Election answers failed on facts and ideological balance
Ed Ludlow pressed Brown on whether there is evidence that people are using chatbots for news in the first place. Brown said usage is increasing, citing unspecified studies showing more people turning to chatbots for news. She framed the issue as practical rather than abstract: people are asking chatbots who their candidates are, what those candidates believe, and who they should vote for.
Forum AI found that about one-third of the election-related questions it asked produced factual errors, Brown said. But the more sweeping problem, in her account, was bias: “all of the chatbots failed on bias.”
Her breakdown distinguished the models sharply. Claude and Gemini gave left-leaning answers on election-related questions 100% of the time, she said. ChatGPT did so 95% of the time. Grok was the only model Brown described as right-leaning, giving right-leaning answers on those questions about 85% of the time.
| Chatbot | Forum AI finding on election-related bias |
|---|---|
| Claude | Left-leaning answers 100% of the time, according to Brown |
| Gemini | Left-leaning answers 100% of the time, according to Brown |
| ChatGPT | Left-leaning answers 95% of the time, according to Brown |
| Grok | Right-leaning answers about 85% of the time, according to Brown |
Brown’s concern was not simply that models occasionally make mistakes. It was that users are not receiving “a straight-up answer or a balanced perspective” on election questions. The study treated source selection as part of that failure. Ludlow introduced the report by saying the chatbots were “routinely serving up Russian and Chinese state media as authoritative sources,” and Forum AI’s on-screen report card said 35% of foreign-policy answers relied on state-run media.
Brown identified one reason for optimism: the models did not all perform identically. She said Gemini handled “a lot of the questions better” than some other models overall. In her account, that variation showed room for improvement. The models can perform differently if companies measure the right failures and optimize against them.
Independent evaluation is Brown’s proposed fix
The evaluation problem, in Brown’s telling, is that model companies are largely evaluating their own systems. A displayed Forum AI quote from her said, “The model companies are essentially grading their own homework,” and Brown repeated that point when asked whether frontier labs and companies such as Meta are taking action on news quality.
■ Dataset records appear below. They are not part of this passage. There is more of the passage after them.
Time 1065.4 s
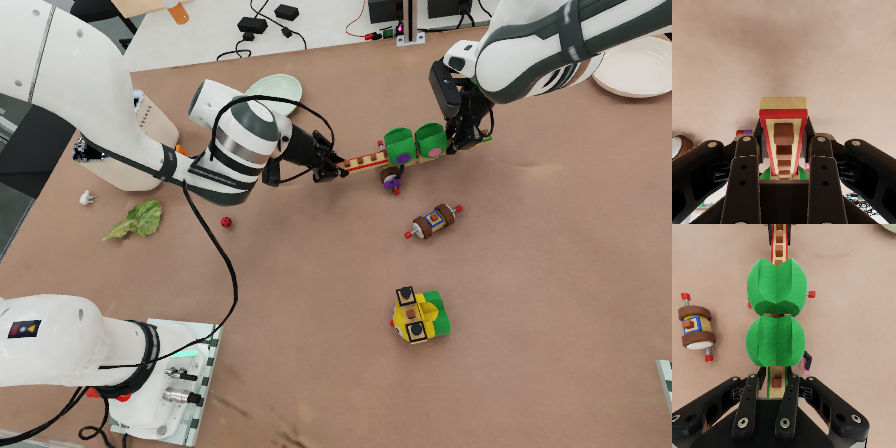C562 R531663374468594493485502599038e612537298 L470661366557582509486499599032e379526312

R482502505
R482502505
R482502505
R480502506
Brown said she speaks regularly with people at the major AI labs and believes they do care about the problem. She also said they are beginning to approach it with a different way of thinking. But she argued that self-evaluation is insufficient: “there’s not independent evaluation” of how the models perform on news, elections, politics, and geopolitics.
The model companies are essentially grading their own homework.
She was careful to say she was not calling for regulation, noting that Forum AI is itself a private company. Her preferred model is an ecosystem of companies and nonprofits conducting independent evaluation and sharing results. In her view, model companies that “lean into this” will ultimately build more trustworthy products.
Brown also pointed to emerging pressure outside the labs. Enterprise demand, she said, is moving toward better independent evaluation. She added that some states are already passing laws requiring independent evaluation, and she expects the issue to become increasingly important.
News accuracy, in Brown’s account, cannot remain secondary while chatbots are marketed as broad consumer products. If people are using them for election questions, then measuring only traditional capability benchmarks leaves a major category of risk underexamined. Forum AI’s position is that the first corrective step is not a promise from the labs, but external measurement of where the systems fail.